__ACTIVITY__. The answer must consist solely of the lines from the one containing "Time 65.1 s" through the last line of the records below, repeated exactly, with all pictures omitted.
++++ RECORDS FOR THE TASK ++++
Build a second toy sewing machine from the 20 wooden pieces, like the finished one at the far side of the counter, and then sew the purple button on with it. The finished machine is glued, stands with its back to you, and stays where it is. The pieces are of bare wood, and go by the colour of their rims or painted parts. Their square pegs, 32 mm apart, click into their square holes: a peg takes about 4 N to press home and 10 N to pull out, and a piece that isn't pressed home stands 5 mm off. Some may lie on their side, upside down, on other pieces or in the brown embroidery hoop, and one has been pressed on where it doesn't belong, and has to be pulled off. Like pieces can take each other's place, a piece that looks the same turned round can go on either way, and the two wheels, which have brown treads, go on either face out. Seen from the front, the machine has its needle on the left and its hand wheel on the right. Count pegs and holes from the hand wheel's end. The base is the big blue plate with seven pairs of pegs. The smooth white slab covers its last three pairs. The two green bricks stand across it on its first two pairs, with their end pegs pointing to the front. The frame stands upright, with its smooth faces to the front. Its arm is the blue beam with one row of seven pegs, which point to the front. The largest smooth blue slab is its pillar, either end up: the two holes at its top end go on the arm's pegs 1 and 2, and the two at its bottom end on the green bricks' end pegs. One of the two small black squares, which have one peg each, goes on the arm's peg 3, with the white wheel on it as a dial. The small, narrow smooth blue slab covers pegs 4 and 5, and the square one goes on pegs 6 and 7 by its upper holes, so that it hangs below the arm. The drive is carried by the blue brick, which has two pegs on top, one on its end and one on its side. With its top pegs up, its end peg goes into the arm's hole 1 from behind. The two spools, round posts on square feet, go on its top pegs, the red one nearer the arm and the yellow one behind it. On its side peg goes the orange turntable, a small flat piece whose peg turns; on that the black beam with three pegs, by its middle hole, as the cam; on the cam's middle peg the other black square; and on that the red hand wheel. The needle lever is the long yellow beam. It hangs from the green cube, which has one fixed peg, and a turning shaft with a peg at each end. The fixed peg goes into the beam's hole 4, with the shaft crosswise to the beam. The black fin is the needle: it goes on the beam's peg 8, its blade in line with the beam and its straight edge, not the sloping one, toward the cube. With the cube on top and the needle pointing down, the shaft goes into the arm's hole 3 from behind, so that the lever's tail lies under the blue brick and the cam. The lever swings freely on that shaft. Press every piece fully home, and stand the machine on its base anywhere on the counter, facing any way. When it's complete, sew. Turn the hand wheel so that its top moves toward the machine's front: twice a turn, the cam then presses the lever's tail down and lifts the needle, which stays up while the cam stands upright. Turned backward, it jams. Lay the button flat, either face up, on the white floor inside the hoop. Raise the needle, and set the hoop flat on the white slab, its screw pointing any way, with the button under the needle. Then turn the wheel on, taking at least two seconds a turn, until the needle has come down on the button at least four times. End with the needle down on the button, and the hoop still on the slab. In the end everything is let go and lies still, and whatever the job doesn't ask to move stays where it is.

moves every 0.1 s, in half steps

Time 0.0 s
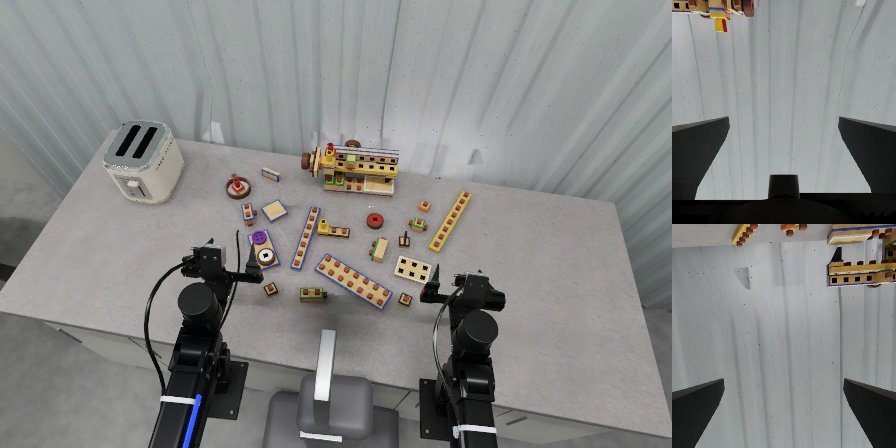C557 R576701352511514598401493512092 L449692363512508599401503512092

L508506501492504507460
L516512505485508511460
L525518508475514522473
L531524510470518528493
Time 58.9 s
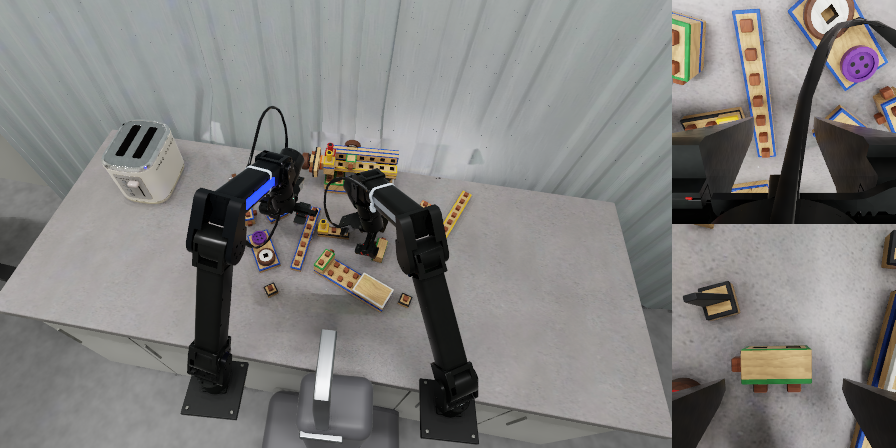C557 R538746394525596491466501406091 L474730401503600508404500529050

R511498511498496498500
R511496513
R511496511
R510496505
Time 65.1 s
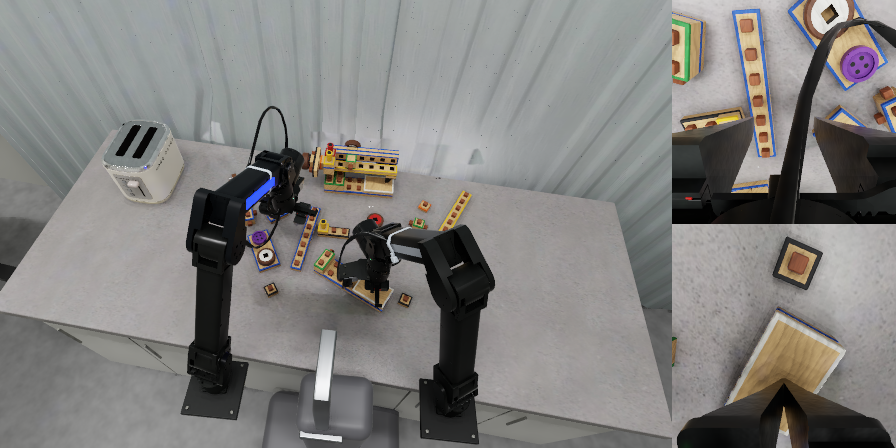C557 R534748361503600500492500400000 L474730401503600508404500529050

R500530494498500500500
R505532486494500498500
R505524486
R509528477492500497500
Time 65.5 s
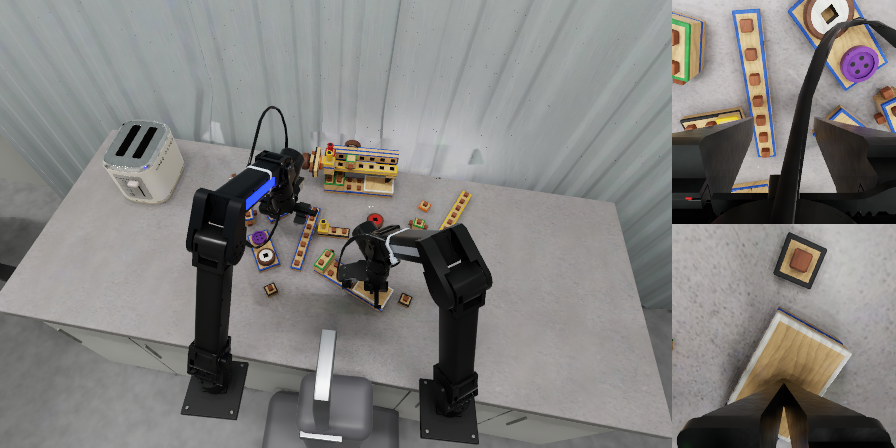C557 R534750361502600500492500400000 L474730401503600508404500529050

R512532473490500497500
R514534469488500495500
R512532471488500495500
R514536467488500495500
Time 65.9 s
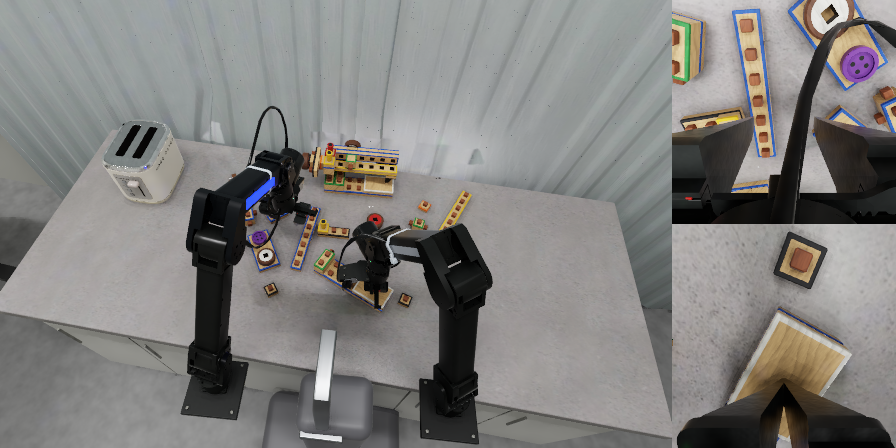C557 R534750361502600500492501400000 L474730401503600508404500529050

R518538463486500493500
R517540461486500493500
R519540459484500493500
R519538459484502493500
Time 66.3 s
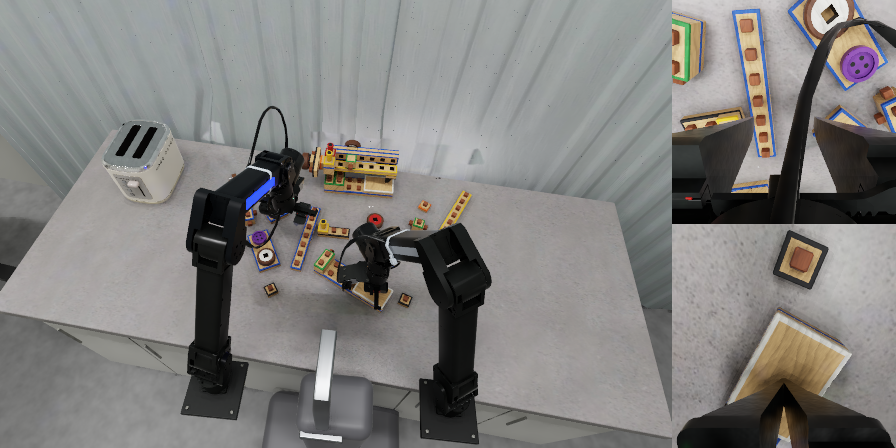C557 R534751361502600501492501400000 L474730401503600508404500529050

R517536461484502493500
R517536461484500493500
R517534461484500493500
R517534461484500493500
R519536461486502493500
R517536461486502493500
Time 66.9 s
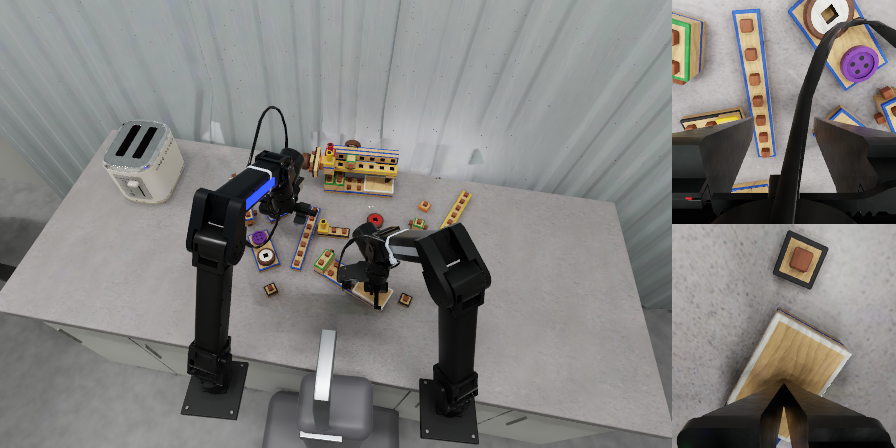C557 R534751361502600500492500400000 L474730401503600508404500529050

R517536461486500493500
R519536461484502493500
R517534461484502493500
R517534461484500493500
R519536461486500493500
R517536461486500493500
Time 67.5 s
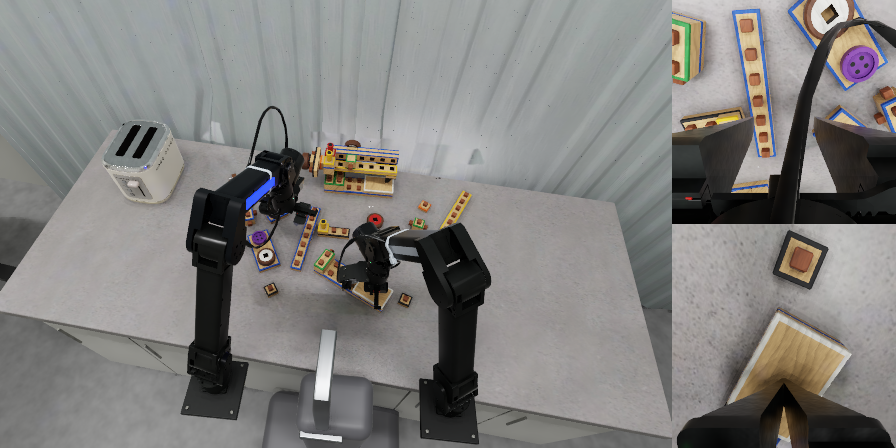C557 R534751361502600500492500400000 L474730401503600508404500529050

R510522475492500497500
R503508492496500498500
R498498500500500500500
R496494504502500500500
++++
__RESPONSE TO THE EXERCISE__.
Time 65.1 s
C557 R534748361503600500492500400000 L474730401503600508404500529050

R500530494498500500500
R505532486494500498500
R505524486
R509528477492500497500
Time 65.5 s
C557 R534750361502600500492500400000 L474730401503600508404500529050

R512532473490500497500
R514534469488500495500
R512532471488500495500
R514536467488500495500
Time 65.9 s
C557 R534750361502600500492501400000 L474730401503600508404500529050

R518538463486500493500
R517540461486500493500
R519540459484500493500
R519538459484502493500
Time 66.3 s
C557 R534751361502600501492501400000 L474730401503600508404500529050

R517536461484502493500
R517536461484500493500
R517534461484500493500
R517534461484500493500
R519536461486502493500
R517536461486502493500
Time 66.9 s
C557 R534751361502600500492500400000 L474730401503600508404500529050

R517536461486500493500
R519536461484502493500
R517534461484502493500
R517534461484500493500
R519536461486500493500
R517536461486500493500
Time 67.5 s
C557 R534751361502600500492500400000 L474730401503600508404500529050

R510522475492500497500
R503508492496500498500
R498498500500500500500
R496494504502500500500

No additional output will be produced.